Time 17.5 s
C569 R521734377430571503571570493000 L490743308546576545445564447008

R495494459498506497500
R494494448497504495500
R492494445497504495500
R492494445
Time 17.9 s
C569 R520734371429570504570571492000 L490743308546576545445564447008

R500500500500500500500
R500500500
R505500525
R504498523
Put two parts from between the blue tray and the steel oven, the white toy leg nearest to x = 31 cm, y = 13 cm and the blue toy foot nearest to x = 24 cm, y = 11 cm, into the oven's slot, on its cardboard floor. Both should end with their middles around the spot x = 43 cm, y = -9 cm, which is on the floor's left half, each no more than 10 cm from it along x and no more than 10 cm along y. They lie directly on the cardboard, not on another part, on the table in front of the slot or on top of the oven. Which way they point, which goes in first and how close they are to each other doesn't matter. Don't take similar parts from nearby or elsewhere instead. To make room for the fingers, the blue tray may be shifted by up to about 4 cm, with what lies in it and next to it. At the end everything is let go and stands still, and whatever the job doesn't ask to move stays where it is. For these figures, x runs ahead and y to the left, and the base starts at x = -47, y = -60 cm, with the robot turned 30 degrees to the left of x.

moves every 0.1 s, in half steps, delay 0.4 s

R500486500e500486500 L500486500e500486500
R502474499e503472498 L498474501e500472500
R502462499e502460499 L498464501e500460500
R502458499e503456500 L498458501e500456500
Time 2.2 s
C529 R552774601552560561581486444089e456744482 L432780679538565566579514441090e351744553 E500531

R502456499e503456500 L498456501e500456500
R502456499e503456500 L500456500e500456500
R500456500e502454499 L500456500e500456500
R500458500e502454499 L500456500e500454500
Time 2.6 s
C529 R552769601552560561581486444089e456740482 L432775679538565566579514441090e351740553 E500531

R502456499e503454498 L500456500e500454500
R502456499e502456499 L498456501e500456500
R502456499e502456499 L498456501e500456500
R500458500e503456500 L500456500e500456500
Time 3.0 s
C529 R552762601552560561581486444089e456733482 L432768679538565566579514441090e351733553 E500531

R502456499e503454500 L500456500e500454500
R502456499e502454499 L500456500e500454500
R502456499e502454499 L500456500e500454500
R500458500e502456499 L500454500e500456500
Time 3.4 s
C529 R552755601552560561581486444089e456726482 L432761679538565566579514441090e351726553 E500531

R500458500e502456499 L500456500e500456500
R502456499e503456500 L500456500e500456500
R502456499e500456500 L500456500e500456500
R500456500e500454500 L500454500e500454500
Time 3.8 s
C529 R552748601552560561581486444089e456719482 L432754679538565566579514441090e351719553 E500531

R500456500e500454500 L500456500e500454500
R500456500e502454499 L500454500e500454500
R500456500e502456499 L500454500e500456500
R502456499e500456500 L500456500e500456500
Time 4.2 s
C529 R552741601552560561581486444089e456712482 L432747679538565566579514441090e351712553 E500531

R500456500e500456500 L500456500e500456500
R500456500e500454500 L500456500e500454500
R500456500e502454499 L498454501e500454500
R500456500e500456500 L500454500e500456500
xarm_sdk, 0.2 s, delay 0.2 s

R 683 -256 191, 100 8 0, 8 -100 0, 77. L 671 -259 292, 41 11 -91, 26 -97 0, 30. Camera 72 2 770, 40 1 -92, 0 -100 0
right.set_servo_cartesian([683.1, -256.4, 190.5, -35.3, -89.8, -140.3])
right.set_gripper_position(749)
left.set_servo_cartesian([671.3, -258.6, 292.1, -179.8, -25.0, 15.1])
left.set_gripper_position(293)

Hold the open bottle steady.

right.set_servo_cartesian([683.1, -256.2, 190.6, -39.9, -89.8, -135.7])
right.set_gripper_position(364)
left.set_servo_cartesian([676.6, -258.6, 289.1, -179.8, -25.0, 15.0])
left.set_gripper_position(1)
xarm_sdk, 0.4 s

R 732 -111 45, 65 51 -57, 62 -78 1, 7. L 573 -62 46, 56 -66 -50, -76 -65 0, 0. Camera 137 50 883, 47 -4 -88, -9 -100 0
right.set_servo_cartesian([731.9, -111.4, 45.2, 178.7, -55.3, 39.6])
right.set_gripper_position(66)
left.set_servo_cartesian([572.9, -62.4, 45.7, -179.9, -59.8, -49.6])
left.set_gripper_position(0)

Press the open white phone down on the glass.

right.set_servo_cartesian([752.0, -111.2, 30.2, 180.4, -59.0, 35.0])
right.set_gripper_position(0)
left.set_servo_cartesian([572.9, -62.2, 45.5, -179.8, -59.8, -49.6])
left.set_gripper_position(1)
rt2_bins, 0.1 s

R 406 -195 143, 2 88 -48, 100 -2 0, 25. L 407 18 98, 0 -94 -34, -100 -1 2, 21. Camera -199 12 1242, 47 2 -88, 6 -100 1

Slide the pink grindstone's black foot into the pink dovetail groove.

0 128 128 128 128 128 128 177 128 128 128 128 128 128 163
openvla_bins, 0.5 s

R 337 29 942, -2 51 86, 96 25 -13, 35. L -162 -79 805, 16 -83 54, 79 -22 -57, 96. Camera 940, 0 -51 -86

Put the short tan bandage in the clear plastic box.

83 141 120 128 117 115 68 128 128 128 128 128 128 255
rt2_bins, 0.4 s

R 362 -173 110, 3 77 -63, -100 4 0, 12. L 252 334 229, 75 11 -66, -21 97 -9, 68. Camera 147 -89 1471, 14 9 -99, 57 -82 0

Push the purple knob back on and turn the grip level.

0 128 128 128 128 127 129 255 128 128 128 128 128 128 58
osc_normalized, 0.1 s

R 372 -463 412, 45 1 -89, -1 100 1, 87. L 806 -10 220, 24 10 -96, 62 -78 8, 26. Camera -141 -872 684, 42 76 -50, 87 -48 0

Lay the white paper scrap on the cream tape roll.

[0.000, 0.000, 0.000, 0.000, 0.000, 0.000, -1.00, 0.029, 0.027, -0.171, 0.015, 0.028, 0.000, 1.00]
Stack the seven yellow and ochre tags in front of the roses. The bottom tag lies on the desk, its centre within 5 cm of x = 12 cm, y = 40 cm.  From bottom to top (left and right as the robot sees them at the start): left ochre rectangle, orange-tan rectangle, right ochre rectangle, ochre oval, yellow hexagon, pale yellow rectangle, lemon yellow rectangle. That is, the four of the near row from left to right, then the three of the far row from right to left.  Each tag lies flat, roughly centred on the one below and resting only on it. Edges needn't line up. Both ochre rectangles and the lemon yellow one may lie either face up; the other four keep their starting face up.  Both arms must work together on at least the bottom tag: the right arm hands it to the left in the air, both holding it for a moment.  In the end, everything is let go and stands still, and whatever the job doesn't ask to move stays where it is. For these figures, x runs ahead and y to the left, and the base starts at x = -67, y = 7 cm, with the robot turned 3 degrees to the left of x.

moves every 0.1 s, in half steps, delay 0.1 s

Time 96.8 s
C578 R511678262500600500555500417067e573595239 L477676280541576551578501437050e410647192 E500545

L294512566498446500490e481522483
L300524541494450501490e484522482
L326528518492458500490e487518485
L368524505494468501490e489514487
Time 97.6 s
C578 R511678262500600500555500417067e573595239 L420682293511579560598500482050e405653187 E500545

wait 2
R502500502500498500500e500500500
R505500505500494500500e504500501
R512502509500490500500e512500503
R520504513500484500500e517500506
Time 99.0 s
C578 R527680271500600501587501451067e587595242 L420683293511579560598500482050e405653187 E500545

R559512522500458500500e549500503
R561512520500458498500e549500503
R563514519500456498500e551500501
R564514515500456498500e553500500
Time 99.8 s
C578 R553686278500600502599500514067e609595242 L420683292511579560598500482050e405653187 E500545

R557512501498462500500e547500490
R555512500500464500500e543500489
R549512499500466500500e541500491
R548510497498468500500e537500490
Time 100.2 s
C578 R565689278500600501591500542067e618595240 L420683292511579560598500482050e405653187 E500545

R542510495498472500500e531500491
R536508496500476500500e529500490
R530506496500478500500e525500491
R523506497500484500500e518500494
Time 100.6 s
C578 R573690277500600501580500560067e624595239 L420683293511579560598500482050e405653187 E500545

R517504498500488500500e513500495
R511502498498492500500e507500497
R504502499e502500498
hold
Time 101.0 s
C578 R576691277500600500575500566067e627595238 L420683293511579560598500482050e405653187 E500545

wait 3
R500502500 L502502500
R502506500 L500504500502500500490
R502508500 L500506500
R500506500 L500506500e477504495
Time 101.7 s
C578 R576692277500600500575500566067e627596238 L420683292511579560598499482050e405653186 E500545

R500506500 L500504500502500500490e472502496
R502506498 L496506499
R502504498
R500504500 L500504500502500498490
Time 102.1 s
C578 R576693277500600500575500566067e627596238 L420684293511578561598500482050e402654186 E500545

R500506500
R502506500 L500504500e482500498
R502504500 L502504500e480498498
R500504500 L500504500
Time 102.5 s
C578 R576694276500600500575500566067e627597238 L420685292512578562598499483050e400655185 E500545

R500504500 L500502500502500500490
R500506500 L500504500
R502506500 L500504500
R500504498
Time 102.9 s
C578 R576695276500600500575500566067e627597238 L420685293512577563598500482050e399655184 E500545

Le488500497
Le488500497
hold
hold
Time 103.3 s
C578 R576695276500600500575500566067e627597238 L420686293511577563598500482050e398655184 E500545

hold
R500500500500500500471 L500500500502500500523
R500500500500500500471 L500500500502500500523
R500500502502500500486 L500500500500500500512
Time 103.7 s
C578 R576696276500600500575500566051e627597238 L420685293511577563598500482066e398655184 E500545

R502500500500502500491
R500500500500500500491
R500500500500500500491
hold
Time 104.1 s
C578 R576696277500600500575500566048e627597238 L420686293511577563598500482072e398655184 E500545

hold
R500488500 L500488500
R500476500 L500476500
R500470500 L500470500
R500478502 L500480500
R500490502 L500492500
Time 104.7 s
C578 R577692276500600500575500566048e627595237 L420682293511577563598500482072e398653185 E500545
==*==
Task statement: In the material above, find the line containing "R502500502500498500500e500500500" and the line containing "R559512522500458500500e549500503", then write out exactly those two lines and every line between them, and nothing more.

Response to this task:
R502500502500498500500e500500500
R505500505500494500500e504500501
R512502509500490500500e512500503
R520504513500484500500e517500506
Time 99.0 s
C578 R527680271500600501587501451067e587595242 L420683293511579560598500482050e405653187 E500545

R559512522500458500500e549500503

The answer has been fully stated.